Liable entities are assumed to meet their individual emissions reduction tasks via direct GHG emissions abatement activity (calculated on a sector-by-sector basis) or the sourcing of external emissions reductions (in the form of ACCUs), with the relative level of demand for external offsets differing in each scenario based on the prioritisation of internal abatement activity (resulting in a range of forward price outcomes).

Likelihood of changes to the safeguard mechanism

The safeguard mechanism is implemented via legislation, building on the National Greenhouse and Energy Reporting scheme, however, baselines are overseen via regulation (the National Greenhouse and Energy Reporting (Safeguard Mechanism) Rule 2015), providing the Energy Minister of the day with power to update baselines.

This power has historically been used to relax baseline settings, such as in March 2019, which gave facilities the option to use published production variables and industry default emissions intensity values in baseline applications, and in May 2020, to extend the transition of facilities to calculated baseline determinations.

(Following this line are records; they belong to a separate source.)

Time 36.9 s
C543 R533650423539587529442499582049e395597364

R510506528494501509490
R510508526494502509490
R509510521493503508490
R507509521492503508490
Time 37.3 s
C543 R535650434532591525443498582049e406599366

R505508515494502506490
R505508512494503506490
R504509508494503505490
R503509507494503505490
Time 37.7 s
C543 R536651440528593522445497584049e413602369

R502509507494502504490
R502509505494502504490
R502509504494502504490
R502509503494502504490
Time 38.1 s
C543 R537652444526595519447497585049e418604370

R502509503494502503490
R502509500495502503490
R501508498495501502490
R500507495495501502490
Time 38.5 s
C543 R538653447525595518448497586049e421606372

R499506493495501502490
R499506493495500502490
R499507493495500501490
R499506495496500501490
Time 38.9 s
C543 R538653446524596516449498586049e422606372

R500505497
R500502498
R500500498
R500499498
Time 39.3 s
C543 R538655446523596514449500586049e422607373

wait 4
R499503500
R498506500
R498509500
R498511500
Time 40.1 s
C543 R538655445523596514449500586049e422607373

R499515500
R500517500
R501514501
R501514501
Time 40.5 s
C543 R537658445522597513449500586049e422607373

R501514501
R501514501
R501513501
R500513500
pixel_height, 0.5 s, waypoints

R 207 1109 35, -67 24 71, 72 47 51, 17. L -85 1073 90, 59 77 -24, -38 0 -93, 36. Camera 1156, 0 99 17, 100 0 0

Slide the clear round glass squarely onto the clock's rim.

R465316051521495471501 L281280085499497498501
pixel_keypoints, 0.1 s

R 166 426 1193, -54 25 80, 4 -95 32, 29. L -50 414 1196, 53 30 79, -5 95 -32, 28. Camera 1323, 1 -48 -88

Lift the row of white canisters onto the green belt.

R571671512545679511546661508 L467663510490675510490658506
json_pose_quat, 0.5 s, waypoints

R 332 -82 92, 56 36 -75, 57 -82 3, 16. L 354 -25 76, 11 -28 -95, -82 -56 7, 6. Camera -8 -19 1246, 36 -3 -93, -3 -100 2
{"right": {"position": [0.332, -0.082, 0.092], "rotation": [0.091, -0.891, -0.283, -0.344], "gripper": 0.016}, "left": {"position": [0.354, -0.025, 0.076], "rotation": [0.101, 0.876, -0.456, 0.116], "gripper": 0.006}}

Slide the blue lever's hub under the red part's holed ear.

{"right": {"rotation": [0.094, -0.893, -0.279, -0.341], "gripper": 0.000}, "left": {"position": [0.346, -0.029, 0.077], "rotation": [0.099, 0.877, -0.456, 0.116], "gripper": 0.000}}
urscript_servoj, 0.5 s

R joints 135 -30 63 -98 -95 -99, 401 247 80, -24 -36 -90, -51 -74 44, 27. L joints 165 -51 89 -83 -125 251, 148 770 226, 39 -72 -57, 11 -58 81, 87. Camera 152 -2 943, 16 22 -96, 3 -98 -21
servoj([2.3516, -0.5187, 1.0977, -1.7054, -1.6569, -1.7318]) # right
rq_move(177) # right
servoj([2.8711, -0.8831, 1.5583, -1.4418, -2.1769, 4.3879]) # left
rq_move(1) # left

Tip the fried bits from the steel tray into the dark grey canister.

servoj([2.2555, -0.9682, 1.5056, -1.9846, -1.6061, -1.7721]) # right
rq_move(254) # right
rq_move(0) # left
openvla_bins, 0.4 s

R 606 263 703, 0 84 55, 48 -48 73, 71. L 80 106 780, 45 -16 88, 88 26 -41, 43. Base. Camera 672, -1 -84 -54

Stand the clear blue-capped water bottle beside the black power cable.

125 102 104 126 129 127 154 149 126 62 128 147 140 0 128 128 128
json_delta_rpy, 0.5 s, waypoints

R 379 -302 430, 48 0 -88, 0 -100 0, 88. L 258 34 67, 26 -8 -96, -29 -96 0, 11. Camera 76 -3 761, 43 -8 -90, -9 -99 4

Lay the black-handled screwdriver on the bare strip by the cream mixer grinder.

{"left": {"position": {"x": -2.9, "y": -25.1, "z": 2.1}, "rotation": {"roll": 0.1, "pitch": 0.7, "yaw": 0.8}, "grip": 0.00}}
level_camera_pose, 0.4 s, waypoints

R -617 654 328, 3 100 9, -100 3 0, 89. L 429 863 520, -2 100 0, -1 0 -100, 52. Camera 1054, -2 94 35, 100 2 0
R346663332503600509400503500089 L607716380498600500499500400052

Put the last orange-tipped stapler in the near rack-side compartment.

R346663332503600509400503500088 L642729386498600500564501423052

Under a new net-zero environment, there are two plausible outcomes:

Whichever path is ultimately taken, modelling indicates that the adoption of a net-zero emissions target will be a supportive factor for carbon market demand and prices.

While our analysis aligns industry emissions with a net-zero goal via the safeguard mechanism (creating increased compliance demand), this resultant demand could also be interpreted to reflect voluntary activity as companies increasingly set net-zero emissions targets in response to external pressure (e.g., from investors and consumers, or the threat of domestic or international regulation such as carbon border tariffs).

As a result, industry is already beginning to take action in anticipation of future government regulation, and external pressure, with the combined effect of this activity already beginning to impact spot prices and forward expectations.